Вошел член коллегии ВЧК Фомин, пожилой рабочий с моржовыми усами. Тяжело опустился в кресло напротив Равича.

— Почему вы не спите, Василий Васильевич? — обратился к нему Дзержинский.

— Уснешь с этим кудлатым, — ворчливо отвечал Фомин, потирая свою круглую, как шар, бритую наголо голову, — каждую ночь стихи читает.

В дверь просунулась голова в матросской фуражке, на широкой ленте, опоясывавшей околыш, золотыми буквами сияла надпись: «Стерегущий».

— А мне можно послушать? — В комнате появился Илюша Фридман в бушлате и широченных клешах. Было ему всего двадцать два года от роду, но выглядел Илюша еще более юным. Борода и усы, к его неудовольствию, росли плохо, а глуповатые, озорные глаза и припухшие губы придавали лицу полудетское выражение. Все это, впрочем, ничуть не мешало молодому комиссару ВЧК показать особую, «морскую» удаль на операциях. За беспощадность к жертвам, да веселый нрав «товарищи» прощали ему и морскую форму, и склонность приукрасить немного свои заслуги.

— Новые читал? Понравились? — тихо спрашивал у Делафара Илья.

— Стихи дрянь. Не понравились, — грустно отвечал автор.

Вслед за Фридманом пришло еще несколько чекистов, прослышав, что у Делафара можно послушать Дзержинского.

Разговор перешел на общие темы.

Делафар говорил о Великой французской революции, восторгался якобинцами.
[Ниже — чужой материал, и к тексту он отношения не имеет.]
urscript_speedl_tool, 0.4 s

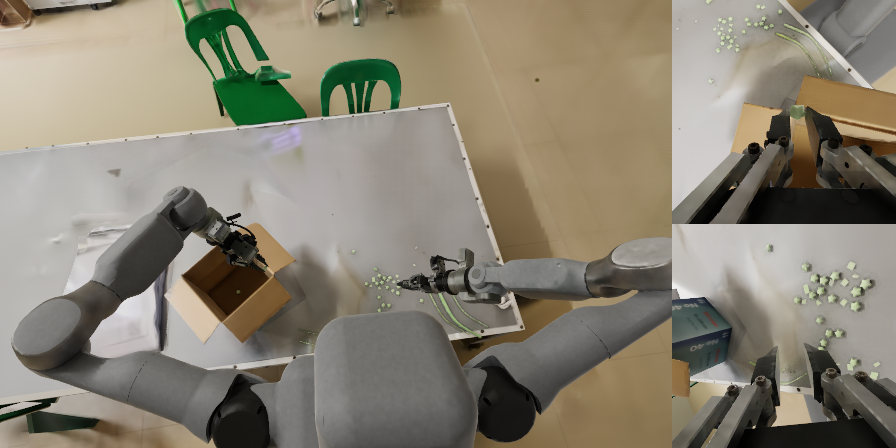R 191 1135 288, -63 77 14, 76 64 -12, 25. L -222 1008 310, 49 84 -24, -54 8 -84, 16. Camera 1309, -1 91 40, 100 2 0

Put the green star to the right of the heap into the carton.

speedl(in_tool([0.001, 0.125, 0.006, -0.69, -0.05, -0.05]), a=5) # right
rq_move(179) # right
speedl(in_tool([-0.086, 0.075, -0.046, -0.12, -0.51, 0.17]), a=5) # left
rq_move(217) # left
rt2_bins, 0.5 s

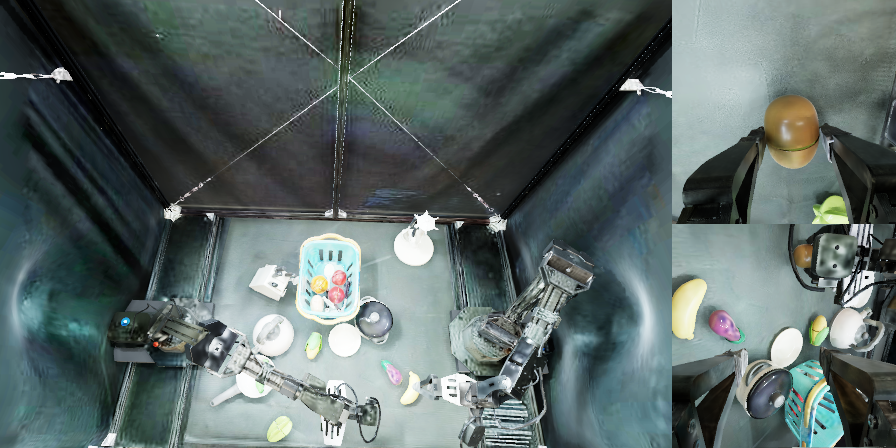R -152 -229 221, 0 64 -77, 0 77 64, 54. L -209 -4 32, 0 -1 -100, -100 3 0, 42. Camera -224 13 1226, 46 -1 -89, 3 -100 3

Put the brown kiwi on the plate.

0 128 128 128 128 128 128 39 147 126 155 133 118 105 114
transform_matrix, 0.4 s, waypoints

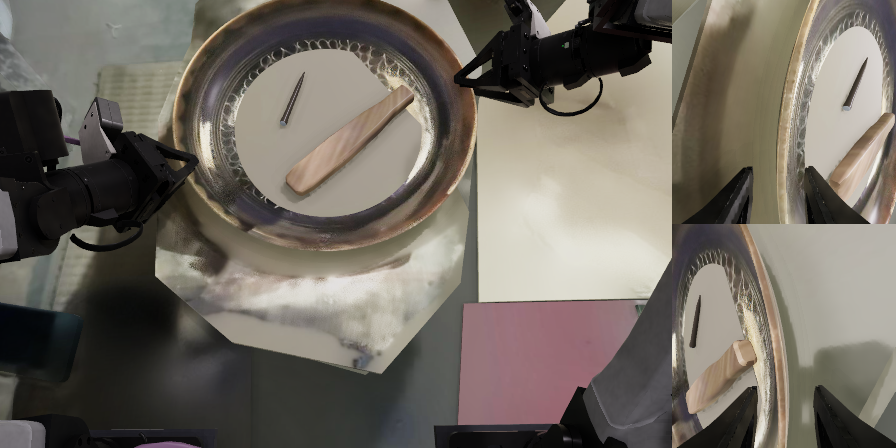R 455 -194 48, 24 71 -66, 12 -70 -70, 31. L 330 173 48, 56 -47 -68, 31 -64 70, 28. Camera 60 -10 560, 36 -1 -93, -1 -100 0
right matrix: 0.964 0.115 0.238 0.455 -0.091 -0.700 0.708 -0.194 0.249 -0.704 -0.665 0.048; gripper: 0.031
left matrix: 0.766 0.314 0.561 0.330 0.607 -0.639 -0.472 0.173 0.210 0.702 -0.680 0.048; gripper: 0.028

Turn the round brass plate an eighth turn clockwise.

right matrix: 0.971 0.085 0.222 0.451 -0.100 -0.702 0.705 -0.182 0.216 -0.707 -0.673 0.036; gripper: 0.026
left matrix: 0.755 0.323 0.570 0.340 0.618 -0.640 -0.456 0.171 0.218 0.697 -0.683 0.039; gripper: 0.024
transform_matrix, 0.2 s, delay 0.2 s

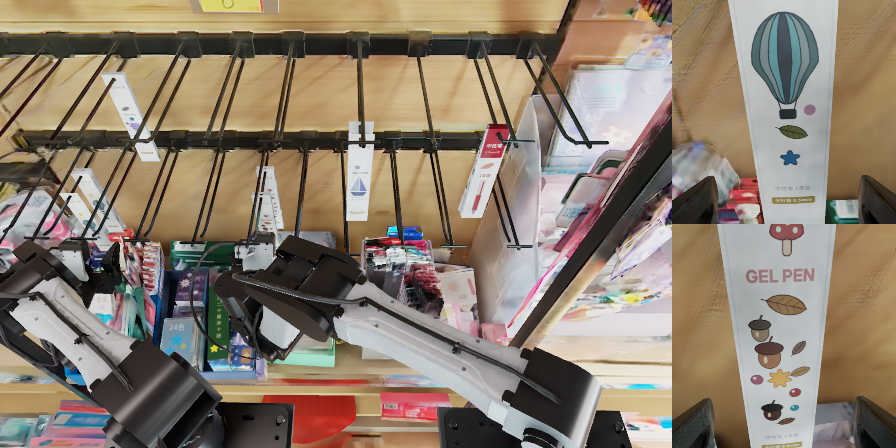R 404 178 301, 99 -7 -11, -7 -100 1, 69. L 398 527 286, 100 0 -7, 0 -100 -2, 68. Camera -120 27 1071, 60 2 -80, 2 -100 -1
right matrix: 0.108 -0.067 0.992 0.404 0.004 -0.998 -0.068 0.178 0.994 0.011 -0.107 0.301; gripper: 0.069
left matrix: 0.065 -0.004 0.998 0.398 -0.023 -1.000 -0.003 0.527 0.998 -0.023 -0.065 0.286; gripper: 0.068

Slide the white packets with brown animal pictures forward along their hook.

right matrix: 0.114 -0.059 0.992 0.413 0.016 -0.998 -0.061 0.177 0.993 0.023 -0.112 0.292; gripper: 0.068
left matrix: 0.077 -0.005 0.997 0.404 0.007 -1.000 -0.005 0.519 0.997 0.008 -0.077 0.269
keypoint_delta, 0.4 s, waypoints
Феликс, сам в молодости основательно изучивший ее историю, мягко, чтобы не обидеть пылкого юношу, вносил свон поправки в его оценки Марата, Робеспьера и других революционеров той эпохи.

От французской революции перешли к своей. Незаметно Феликс перевел беседу на тему о том, каким должен быть чекист.

Чекист должен быть честнее и чище любого. Он должен быть, как кристалл, прозрачным, говорил Дзержинский внимательно слушавшим его товарищам. — Я бы сущность чекиста выразил формулой из трех «Ч»: честность, чуткость, чистоплотность.

— Это, конечно, ясно, но какая разница, чуткий я или нечуткий, лишь бы бил контру без пощады.

Дзержинский взглянул на Фомина. В глазах у того хитринка. И не поймешь сразу, для себя он задал вопрос или для набившейся в комнату молодежи.

— Не знаю, Василий Васильевич, как бы это получше объяснить. Нечуткий, черствый человек — это своего рода заржавленный инструмент. Он не сможет правильно определить, кто враг, а кто просто заблудший человек. Будет рубить сплеча, не разбираясь, и этим только пятнать наше имя и вредить революции.

Когда руки по локоть в крови, остается одно — не запятнать имя. Отдавая жестокие приказы, Дзержинский был убежден, что намерения его благородны, и что он просто исполняет свой долг. Он упорно вытеснял из своего сознания собственное стремление к смерти, избегая таким образом необходимости глядеть в лицо подлинным мотивам своих действий.

К числу очевидных способностей Дзержинского относится умение влиять на людей, производить на них впечатление. Он был игроком. Он играл жизнями своих соотечественников и своей собственной жизнью. Многие коллеги были чрезвычайно поражены той гуманной сферой, которую Дзержинский создавал в узком кругу, покровительством, которое он оказывал сослуживцам, его готовностью смеяться вместе со всеми. Все свои роли Дзержинский умел играть хорошо. Но это были роли, всего лишь роли… Это был театр… Игра со своими правилами…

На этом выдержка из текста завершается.